Before the conflict began, India imported roughly 40% of its crude oil from West Asian nations, while a majority of its natural gas also came from the region.

“During the last 60 days, I have been actively monitoring, on a daily basis along with my colleagues in the central and state governments, the supply situation for crude, LNG, LPG, petrol, diesel and aviation fuel… Let me be plain: when a global supply chain faces disruption of 20–30% on important routes and products, no country can be insulated from the shock,” the minister said.

“Yet, 60 days into the disruption, India is standing strong… We have not revised retail petrol and diesel prices. We have not allowed panic to become policy. In many other markets, citizens have seen queues, emergency revisions, rationing concerns, curtailed retail hours and odd-even working hours,” he added.

He also compared the situation with neighbouring countries like Pakistan, Nepal, Maldives, without naming them.

“One country towards our west…announced a petrol emergency revision on April 2. Petrol prices went up by 42.7% and diesel prices by 54.9%. In another country in India’s immediate neighbourhood, petrol prices rose by 39.5% and diesel by 66.9%. Another country to the south, one of our smaller island neighbours, saw petrol prices rise by 35.8% and diesel by 35.9%,” Puri said, adding that even global economies such as the United States, United Kingdom, Germany and the European Union have seen fuel prices surge.

The minister, however, acknowledged the challenges faced by commercial LPG users, where supply has been curtailed. The government’s gas allocation framework, issued under the Essential Commodities Act via the Natural Gas (Supply Regulation) Order, 2026 in March, prioritised domestic LPG needs while curtailing supply for commercial users.

At the top of the priority list, sectors such as household PNG, CNG transport and LPG production are assured 100% of their historical consumption. This is followed by the fertiliser sector, which receives around 70% allocation, while other industries are placed lower in priority with reduced supplies.
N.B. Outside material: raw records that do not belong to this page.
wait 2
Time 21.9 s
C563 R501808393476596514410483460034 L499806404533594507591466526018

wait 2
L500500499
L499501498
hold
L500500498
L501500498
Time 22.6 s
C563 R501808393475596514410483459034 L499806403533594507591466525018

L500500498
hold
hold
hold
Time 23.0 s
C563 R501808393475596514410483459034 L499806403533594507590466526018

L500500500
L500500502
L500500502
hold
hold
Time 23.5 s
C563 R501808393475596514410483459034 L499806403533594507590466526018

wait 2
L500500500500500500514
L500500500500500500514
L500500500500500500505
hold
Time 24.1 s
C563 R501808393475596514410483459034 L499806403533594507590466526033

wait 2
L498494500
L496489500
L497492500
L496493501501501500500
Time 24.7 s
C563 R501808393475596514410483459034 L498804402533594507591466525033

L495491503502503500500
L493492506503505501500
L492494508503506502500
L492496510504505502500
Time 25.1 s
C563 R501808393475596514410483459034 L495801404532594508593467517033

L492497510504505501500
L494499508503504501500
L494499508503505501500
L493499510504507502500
At the bottom, commercial and non-essential users—including petrochemicals, power and industrial consumers—faced the sharpest curbs, with supplies cut or diverted altogether.

“The sequence was unavoidable,” the ministry said, adding that “this is what kept the flame on in 33 crore Indian homes,” while still providing industry with a transparent channel to raise genuine requirements.
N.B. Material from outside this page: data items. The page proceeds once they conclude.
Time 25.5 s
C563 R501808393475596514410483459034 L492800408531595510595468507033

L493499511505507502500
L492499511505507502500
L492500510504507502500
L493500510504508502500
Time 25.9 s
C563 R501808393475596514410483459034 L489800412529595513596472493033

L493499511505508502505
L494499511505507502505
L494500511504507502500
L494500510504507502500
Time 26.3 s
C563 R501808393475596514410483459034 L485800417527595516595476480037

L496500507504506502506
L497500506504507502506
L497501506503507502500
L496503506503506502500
For commercial and industrial users, a three-member committee of executive directors from Indian Oil, Bharat Petroleum and Hindustan Petroleum was constituted to review allocations to restaurants, hotels, industrial canteens and other users.

“State civil supplies departments and industry associations dealt with this committee directly. Today, commercial LPG is at about 70% of pre-crisis levels, with priority given to steel, automobiles, textiles, dyeing, chemicals and plastics—precisely the labour-intensive sectors that South Gujarat depends on. Morbi, which had access to LPG and propane as fuels, faced challenges, but the industry is now back in full steam,” he said.

Puri’s remarks coincide with reports that the Centre has increased the price of 19 kg commercial LPG cylinders by ₹993 across the country. Indian Oil Corporation said retail prices of petrol, diesel and 14.2 kg domestic LPG cylinders remain unchanged, while aviation turbine fuel (ATF) for domestic airlines has also been kept steady.

However, prices of bulk and commercial LPG (less than 1% of consumption), bulk diesel and ATF for international airline operations have been raised, while roughly 4% of products have seen price cuts. The company said this reflects a calibrated approach under the guidance of the Ministry of Petroleum and Natural Gas to balance global market trends with domestic economic stability.